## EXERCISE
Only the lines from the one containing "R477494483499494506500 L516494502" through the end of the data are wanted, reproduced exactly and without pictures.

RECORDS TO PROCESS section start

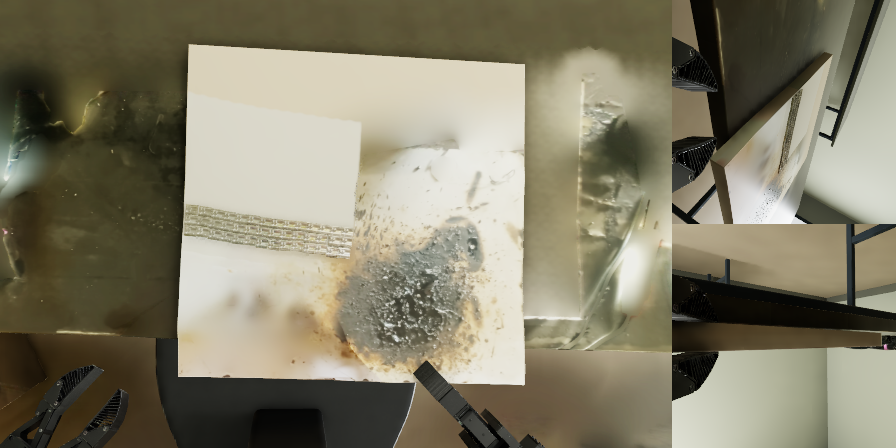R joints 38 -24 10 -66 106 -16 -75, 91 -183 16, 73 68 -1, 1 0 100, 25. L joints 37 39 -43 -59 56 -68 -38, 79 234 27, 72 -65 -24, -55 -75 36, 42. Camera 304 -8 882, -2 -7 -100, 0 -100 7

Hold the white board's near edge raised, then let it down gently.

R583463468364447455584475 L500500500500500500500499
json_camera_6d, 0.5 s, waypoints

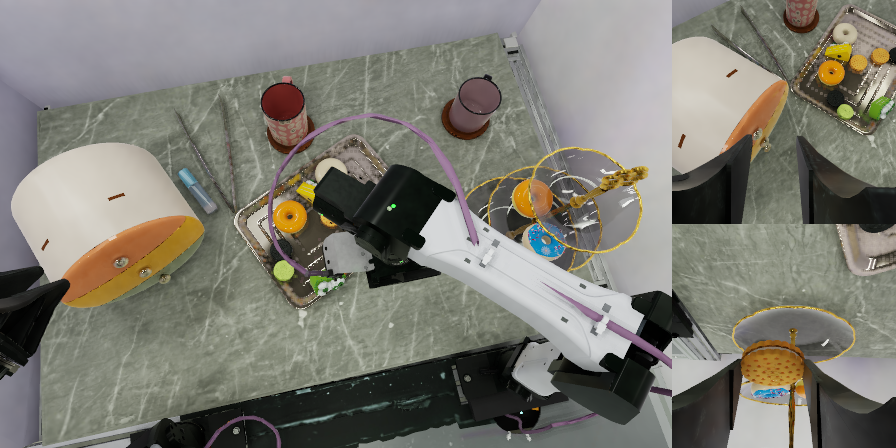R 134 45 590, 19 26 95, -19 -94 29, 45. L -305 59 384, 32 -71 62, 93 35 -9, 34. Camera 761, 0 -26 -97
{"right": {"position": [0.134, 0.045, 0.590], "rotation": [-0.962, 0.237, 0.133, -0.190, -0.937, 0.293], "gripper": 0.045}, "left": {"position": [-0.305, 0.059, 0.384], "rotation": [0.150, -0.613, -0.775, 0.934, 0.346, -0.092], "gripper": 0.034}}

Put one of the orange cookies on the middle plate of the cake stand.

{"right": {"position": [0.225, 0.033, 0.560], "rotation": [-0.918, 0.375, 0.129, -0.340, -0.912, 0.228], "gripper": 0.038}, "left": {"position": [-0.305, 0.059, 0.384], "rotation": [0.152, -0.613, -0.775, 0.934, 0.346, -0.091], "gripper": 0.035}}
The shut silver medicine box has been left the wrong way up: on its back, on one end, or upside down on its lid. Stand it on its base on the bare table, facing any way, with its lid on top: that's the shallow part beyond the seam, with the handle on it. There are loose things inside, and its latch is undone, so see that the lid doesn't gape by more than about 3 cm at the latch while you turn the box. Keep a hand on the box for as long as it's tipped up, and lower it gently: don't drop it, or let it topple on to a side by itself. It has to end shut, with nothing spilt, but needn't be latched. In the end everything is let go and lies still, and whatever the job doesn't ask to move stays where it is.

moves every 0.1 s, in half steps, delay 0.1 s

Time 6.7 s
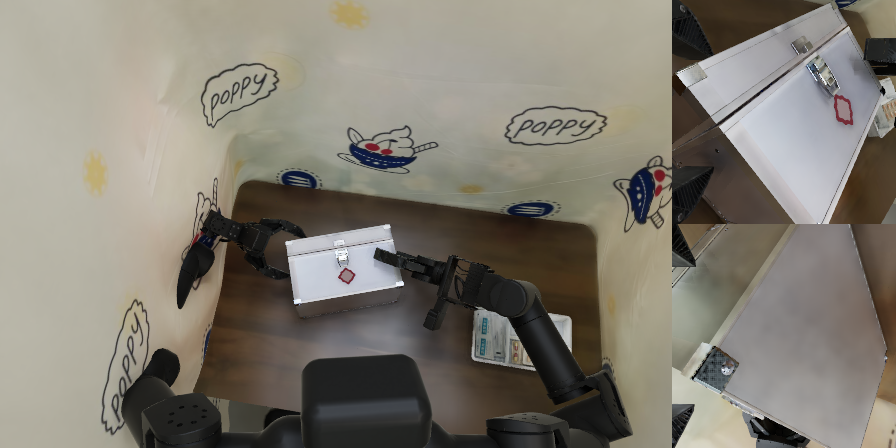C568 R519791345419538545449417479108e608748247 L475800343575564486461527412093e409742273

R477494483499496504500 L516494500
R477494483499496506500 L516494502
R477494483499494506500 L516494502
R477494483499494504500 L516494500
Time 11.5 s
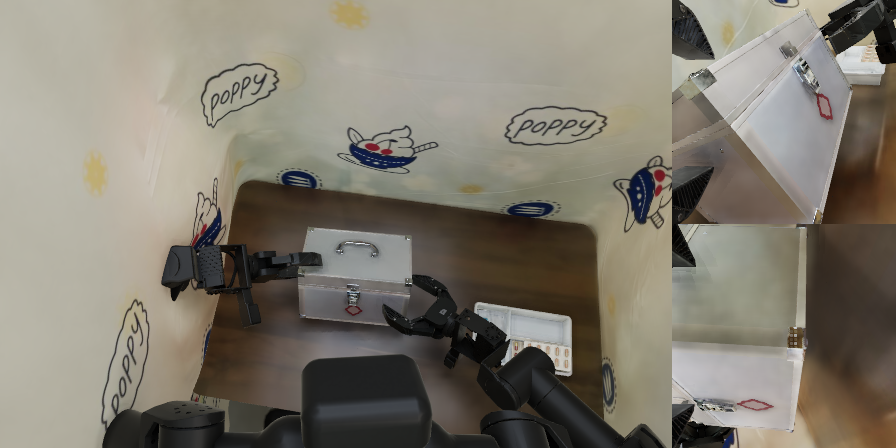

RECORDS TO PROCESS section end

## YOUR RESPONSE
R477494483499494506500 L516494502
R477494483499494504500 L516494500
Time 11.5 s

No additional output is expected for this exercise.